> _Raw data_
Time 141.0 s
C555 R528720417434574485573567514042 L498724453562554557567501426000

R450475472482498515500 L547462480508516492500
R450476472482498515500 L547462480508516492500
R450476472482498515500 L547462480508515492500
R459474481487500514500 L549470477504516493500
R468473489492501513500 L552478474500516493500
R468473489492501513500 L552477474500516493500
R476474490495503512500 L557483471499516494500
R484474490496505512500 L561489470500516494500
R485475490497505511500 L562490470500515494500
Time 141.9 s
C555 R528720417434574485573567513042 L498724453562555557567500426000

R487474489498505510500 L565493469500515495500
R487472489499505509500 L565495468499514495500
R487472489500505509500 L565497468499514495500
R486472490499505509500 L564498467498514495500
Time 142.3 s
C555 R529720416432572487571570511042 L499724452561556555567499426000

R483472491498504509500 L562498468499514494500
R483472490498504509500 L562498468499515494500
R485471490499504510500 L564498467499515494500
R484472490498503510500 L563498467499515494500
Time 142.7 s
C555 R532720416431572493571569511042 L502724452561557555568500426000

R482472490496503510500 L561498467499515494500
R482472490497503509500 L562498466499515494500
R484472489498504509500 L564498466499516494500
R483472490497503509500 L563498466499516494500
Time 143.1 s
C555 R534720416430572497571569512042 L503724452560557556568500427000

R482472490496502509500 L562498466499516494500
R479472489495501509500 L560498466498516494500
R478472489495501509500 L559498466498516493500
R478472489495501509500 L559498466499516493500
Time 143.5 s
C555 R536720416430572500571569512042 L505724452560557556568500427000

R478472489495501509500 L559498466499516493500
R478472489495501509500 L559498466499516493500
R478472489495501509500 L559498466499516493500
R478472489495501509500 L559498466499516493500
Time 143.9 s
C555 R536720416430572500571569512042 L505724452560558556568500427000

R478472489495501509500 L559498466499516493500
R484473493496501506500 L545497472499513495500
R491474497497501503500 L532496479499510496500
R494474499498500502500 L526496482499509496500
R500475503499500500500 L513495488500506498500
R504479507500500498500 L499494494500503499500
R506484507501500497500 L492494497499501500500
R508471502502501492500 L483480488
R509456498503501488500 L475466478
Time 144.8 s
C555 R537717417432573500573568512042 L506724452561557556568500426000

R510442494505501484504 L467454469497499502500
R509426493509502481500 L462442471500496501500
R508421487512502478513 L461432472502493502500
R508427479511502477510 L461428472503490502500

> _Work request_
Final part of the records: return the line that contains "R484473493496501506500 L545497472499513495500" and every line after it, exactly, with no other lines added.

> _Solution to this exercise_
R484473493496501506500 L545497472499513495500
R491474497497501503500 L532496479499510496500
R494474499498500502500 L526496482499509496500
R500475503499500500500 L513495488500506498500
R504479507500500498500 L499494494500503499500
R506484507501500497500 L492494497499501500500
R508471502502501492500 L483480488
R509456498503501488500 L475466478
Time 144.8 s
C555 R537717417432573500573568512042 L506724452561557556568500426000

R510442494505501484504 L467454469497499502500
R509426493509502481500 L462442471500496501500
R508421487512502478513 L461432472502493502500
R508427479511502477510 L461428472503490502500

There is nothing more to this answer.